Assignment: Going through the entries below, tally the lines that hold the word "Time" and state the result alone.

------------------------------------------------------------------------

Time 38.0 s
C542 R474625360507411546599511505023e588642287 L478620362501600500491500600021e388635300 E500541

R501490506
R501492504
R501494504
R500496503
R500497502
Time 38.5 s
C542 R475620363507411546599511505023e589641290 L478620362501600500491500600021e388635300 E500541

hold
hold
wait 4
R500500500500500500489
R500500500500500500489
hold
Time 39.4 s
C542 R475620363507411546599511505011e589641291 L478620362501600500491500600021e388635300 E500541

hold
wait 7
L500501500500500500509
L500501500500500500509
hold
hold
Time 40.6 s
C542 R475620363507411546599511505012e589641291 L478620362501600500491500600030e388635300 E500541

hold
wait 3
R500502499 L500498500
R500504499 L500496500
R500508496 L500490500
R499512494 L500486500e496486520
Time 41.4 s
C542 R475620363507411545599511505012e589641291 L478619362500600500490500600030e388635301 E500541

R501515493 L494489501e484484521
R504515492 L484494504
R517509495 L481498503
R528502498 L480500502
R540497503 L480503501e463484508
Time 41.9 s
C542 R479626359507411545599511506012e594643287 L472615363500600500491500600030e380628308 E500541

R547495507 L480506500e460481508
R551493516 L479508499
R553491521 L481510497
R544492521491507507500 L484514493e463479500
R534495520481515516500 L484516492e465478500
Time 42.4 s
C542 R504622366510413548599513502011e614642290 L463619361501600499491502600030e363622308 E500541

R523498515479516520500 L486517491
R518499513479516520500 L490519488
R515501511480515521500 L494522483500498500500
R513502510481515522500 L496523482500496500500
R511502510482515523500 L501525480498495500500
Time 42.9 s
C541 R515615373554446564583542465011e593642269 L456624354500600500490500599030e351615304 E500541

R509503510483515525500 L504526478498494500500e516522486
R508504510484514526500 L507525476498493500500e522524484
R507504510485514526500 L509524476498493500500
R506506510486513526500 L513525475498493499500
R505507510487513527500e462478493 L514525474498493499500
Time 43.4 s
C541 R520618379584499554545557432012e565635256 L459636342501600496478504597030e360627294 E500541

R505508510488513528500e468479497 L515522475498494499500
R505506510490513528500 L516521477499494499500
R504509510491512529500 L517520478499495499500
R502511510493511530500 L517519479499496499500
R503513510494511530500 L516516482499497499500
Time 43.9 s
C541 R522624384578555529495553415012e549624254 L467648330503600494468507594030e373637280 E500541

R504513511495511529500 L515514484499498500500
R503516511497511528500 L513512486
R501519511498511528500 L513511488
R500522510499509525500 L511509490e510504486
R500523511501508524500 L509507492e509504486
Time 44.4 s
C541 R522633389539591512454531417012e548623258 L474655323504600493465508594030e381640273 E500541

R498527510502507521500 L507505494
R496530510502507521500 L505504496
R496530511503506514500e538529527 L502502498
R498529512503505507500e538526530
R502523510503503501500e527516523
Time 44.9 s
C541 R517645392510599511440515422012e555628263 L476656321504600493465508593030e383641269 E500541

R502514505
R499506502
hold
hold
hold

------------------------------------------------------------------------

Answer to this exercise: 12